- Location in La Paz County and the state of Arizona
- Parker Strip, Arizona Location in the United States
- Coordinates: 34°16′05″N 114°08′04″W﻿ / ﻿34.26806°N 114.13444°W
- Country: United States
- State: Arizona
- County: La Paz

Area
- • Total: 4.16 sq mi (10.78 km^{2})
- • Land: 3.13 sq mi (8.10 km^{2})
- • Water: 1.03 sq mi (2.68 km^{2})
- Elevation: 456 ft (139 m)

Population (2020)
- • Total: 621
- • Density: 198.5/sq mi (76.65/km^{2})
- Time zone: UTC-7 (MST (no DST))
- ZIP code: 85344
- Area code: 928
- FIPS code: 04-53210
- GNIS feature ID: 2409030

= Parker Strip, Arizona =

CDP in La Paz County, Arizona

Parker Strip is a census-designated place (CDP) in La Paz County, Arizona, United States.

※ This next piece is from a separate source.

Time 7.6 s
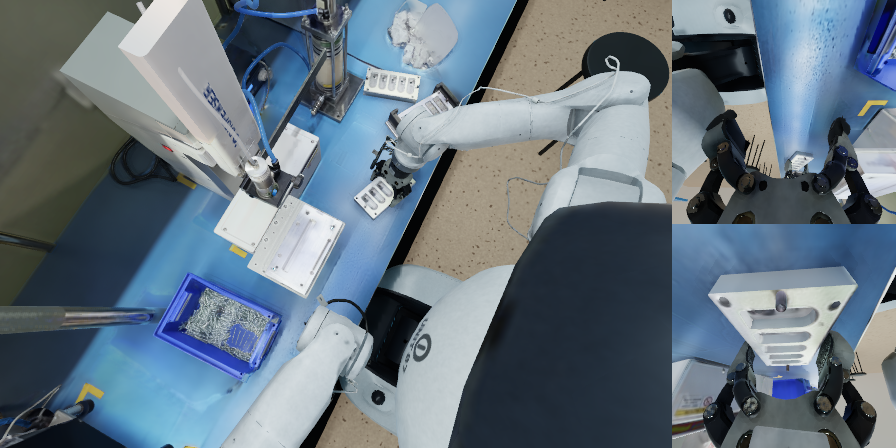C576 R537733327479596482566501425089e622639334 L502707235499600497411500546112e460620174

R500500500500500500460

The population was 662 at the 2010 census.

==Geography==
Parker Strip is located in the northwest corner of La Paz County. It lies along the Colorado River and includes Parker Dam, which forms Lake Havasu. To the northwest, across the Colorado River, is San Bernardino County, California, and to the north, across an arm of Lake Havasu formed by the Bill Williams River, is Mohave County.

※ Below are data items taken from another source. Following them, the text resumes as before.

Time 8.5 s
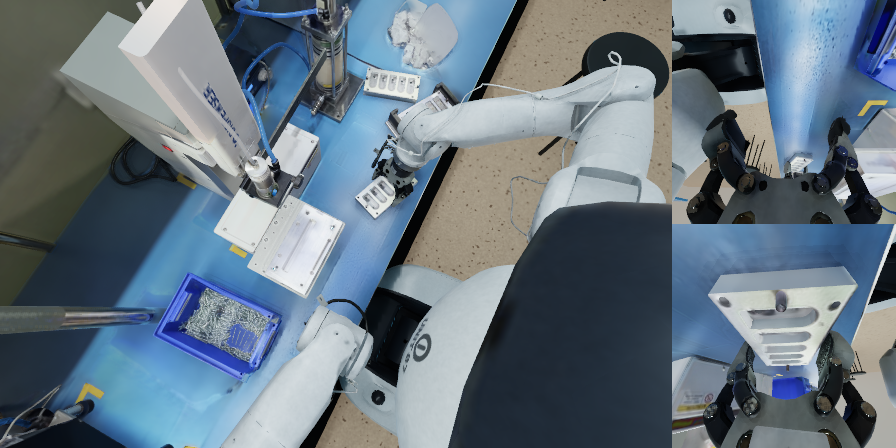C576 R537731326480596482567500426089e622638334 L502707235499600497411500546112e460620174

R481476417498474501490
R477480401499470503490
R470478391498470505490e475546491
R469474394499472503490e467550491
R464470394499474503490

Arizona State Route 95 runs through the length of Parker Strip, leading north 23 mi to Lake Havasu City and southwest 15 mi to Parker.

According to the United States Census Bureau, the Parker Strip CDP has a total area of 10.8 km2, of which 8.1 km2 are land and 2.7 km2, or 24.86%, are water.

==Demographics==

As of the census of 2000, there were 3,302 people, 1,589 households, and 953 families residing in the CDP. The population density was 464.8 PD/sqmi. There were 4,925 housing units at an average density of 693.3 /sqmi. The racial makeup of the CDP was 92.6% White, 0.6% Black or African American, 2.0% Native American, 0.8% Asian, 2.2% from other races, and 1.8% from two or more races. Hispanic or Latino of any race were 9.1% of the population.

There were 1,589 households, out of which 16.2% had children under the age of 18 living with them, 51.0% were married couples living together, 5.0% had a female householder with no husband present, and 40.0% were non-families. 31.4% of all households were made up of individuals, and 11.3% had someone living alone who was 65 years of age or older. The average household size was 2.08 and the average family size was 2.57.

In the CDP, the population was spread out, with 16.0% under the age of 18, 4.9% from 18 to 24, 22.5% from 25 to 44, 34.3% from 45 to 64, and 22.3% who were 65 years of age or older. The median age was 50 years. For every 100 females, there were 110.3 males. For every 100 females age 18 and over, there were 110.7 males.

The median income for a household in the CDP was $33,675, and the median income for a family was $38,139. Males had a median income of $34,924 versus $23,614 for females. The per capita income for the CDP was $21,675. About 10.9% of families and 15.9% of the population were below the poverty line, including 25.5% of those under age 18 and 14.8% of those age 65 or over.

Historical population
| Census | Pop. | Note | %± |
| 2000 | 3,302 |  | — |
| 2010 | 662 |  | −80.0% |
| 2020 | 621 |  | −6.2% |
U.S. Decennial Census

==Utilities==
Parker Strip is served by the Buckskin Sanitary District.

===Public safety===
Parker Strip is served by the Buckskin Fire District.